Он еще отпил из бутылки.
— Чертова дерьмовая стена из дерьмового кирпича вдоль всего тротуара. Фундамент потрескался. От ветра это дерьмо завалилось и пристукнуло их.
— Мне жаль.
— Это случилось восемь лет назад. Он был намного старше меня. Но, знаешь, такие вещи меняют людей. Они делают тебя… нерешительным, что ли.
— Что ты имеешь в виду?
— Хоть немного, но все же.
— Что ты имеешь в виду под «нерешительным»?
— Я о жизни. О выборе, который надо сделать.
— Что за выбор?
— Серьезный выбор. Когда тебе надо принять важное решение.

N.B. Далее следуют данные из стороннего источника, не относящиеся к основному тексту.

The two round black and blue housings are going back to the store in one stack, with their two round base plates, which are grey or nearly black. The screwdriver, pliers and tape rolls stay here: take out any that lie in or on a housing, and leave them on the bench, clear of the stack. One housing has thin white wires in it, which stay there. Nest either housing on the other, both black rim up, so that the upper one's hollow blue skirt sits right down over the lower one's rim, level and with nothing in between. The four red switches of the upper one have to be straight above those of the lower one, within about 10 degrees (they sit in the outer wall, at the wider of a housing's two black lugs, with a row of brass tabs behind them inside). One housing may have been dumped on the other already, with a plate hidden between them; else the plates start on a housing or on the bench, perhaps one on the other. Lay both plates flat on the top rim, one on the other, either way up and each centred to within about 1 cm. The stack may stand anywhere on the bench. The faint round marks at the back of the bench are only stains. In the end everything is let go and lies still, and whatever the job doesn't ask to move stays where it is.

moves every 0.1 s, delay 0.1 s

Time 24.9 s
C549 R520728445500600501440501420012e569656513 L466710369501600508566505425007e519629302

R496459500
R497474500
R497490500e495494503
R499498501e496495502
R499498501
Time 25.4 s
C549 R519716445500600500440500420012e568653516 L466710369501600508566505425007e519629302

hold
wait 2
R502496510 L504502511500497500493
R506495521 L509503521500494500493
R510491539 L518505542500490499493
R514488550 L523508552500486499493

— Не знаю, я так не думаю.
— Потому что ты до сих пор не сделал никакого выбора.
— Ты о чем вообще, чувак?
— Мел классная. И вы хорошо смотритесь.
Я ничего не ответил.
— Не дай ей уйти.
— Я не планировал, — сдержанно сказал я.
— В этом и фокус. В том, что ты ничего не планируешь. Вы сколько вместе, четыре года? Почему ты еще не сделал ей предложение?
— Я не готов.
— Ты ее любишь?
Серьезно? Я действительно говорю об этом с Джоном Скоттом?!
— Так любишь?
— Да, люблю.
— То, что ты потерял брата, не значит, что ты потеряешь Мел.
— Я и не считал так.
— О нет, считал. Я знаю. Я был в той же шкуре. Некоторые люди, потеряв близкого человека, начинают бояться одиночества. Они становятся цепкими, липкими, стараются ничего в жизни не упустить, сидят на одном месте. Другие, как ты и я, ведут себя с точностью до наоборот. Мы начинаем бояться близости. Мы не чувствуем вкуса жизни, отталкиваем людей. Мы считаем, что нам не придется снова переживать боль утраты, если мы никого не будем подпускать к себе.
Я много раз слышал всю эту чепуху популярной психологии, однако теперь, после всего пережитого в этом лесу, когда я рисковал навсегда потерять Мел, эти заезженные фразы звучали будто откровение.
Я постоянно отталкивал Мел, точнее, совместную жизнь с ней. Я был так сосредоточен на будущем, на всем том, что могло произойти или не произойти, что утратил способность жить в настоящем, и теперь…
Издалека донесся крик.
Я вскочил на ноги.
— Это Нина, — воскликнул Джон Скотт, указывая рукой туда, где кричали. — Там!
Я схватил копье и фонарик.
Джон Скотт тоже поднялся.
— Останься и дождись полиции, — сказал я ему.
— Черта с два!
— У тебя нога сломана, придурок!
— Я такое не пропущу!
Времени на препирания не было. Я развернулся и побежал в сторону леса.
— Итос! Погоди! — Джон Скотт трезво оценил свою скорость передвижения, снял со спины рюкзак и протянул мне. Из-под клапана торчали три секции от палаточного каркаса. — Я успел их хорошенько заточить.